“Not fair?” My laugh was sharp as a knife. “You fucked him behind your husband’s back. You whispered secrets while Hampton sharpened the blade. You think this coffin ain’t on you? Think again.”
Her eyes widened, tears spilling. “I never wanted?—”
“Save it.” I leaned in so close she flinched from my breath. “Pop’s dead because you couldn’t keep your mouth or your legs shut. You might think tears wash blood clean. They don’t. Not with me.”
She sobbed, stumbling back, heels sinking into the grass. Whispers rippled through the crowd as she turned and fled.
I didn’t chase.
Didn’t need to.
I just called after her, my voice booming across the cemetery. “This is far from over. Let your man know I’m comin’ for him and I don’t give a fuck if you land in the crossfire.”
One Week Later
The courthouse reeked of bleach and fear. Too clean, too false. Like they were trying to scrub the corruption out with soap.
The brothers filled the benches behind me, a wall of cuts staring down the system. My ex-wife sat stiff as stone, rosary digging into her palms.
Devyn stood at the defense table, suit sharp, hair pulled back tight, steel in her eyes.
And then there was GJ.
My boy. Shackled at the wrists, orange jumpsuit drowning him. But his chin stayed up. His eyes found mine the second he walked in, and for a heartbeat, I didn’t see a prisoner. I saw my kid at ten years old, grinning up at me while he begged to ride on the back of my Harley. I saw him at six in his little league uniform, dust on his knees, beaming because I’d made it to the game despite the chaos of military life.
Now I saw him broken, crushed under the weight of lies.
The prosecution spun their tale smooth as bootcamp sheets on a rack. They painted him as a killer with motive, rage, and opportunity. Witnesses paraded in, eyes darting, voices rehearsed. Evidence laid out like a predator’s candy, shiny and poisoned.
Devyn tore into them. She ripped holes in their stories, exposed contradictions, shredded the timeline until it barely held. But none of it mattered.
Not with Judge Walsh smirking over his bench, overruling every damn motion Devyn made. Not with Hampton Stanley’s money greasing the whole system, he wasn’t being impartial and it was obvious.
Each time Devyn stood, Walsh cut her down. Each time the jury looked hesitant, Walsh steered them back with instructions dipped in poison.
I sat there, fists clenched, rage coiled tight in my chest. I wanted to tear the place apart. Wanted to wrap my hands around Walsh’s throat until the smirk drained from his face.
But I sat.
Because my boy needed me there.
The time passed by agonizingly slow and yet too fast. I couldn’t wrap my head around it. I felt like I was stuck in a nightmare I couldn’t wake up from.

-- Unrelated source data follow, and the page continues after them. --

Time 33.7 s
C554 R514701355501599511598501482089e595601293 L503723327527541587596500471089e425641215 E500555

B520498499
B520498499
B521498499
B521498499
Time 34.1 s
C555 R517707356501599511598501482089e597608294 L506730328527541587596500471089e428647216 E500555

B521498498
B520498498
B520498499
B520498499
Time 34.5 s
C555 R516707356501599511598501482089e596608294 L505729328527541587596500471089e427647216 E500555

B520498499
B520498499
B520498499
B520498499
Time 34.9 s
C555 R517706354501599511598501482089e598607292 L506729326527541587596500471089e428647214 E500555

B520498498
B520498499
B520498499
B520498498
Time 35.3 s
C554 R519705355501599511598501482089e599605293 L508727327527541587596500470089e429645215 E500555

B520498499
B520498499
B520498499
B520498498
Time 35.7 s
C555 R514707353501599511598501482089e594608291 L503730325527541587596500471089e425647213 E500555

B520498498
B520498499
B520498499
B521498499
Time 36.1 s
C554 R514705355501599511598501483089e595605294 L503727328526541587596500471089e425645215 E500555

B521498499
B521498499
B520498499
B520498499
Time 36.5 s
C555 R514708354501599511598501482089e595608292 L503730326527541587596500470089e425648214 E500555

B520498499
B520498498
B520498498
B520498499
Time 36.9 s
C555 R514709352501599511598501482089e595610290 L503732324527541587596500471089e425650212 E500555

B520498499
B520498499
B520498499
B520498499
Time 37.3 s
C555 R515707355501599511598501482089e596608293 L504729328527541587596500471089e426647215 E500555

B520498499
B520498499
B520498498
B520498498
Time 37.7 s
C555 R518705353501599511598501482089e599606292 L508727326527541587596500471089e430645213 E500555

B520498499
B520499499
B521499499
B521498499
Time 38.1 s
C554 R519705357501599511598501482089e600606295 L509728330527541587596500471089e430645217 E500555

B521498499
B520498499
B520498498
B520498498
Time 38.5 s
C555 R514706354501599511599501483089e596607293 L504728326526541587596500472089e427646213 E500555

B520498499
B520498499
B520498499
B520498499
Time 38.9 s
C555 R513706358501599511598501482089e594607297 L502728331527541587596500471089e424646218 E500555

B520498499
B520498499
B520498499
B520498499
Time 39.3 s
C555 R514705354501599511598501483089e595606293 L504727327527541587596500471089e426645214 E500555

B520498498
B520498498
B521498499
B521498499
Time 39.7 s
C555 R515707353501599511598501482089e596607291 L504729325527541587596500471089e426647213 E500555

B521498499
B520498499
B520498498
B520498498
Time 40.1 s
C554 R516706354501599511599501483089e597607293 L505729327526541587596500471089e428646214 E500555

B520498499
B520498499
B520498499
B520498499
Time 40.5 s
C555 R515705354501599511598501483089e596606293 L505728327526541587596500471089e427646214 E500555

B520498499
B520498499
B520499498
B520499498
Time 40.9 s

I had been to war. I had watched men die. I had faced widows to give them their husband’s dog tags or letters. I had watched enemies use children as weapons strapping bombs to their little bodies and sending them in. I had seen the worst things a man should see. And nothing cut me deeper than seeing my son stand before a jury of twelve facing charges for a crime he did not commit.
The jury filed back, stone-faced, their eyes avoiding mine. Walsh leaned forward, smirk tugging at his lips like a wolf waiting to feast. He followed the protocols asking if they had reached a verdict and giving any of them a chance to reverse their decision before it was announced. The words were a blur until the crushing blow came in.
The foreman stood. “We, the jury, find the defendant guilty of murder in the first degree.”
The words detonated in my chest. I didn’t take in much of what was said next. I kept hearing the word over and over.
Guilty.
Guilty.
Guilty.
My breath came ragged, fists slamming against the wooden half wall in front of me. “No.” The word tore from me, drowned by Walsh’s gavel.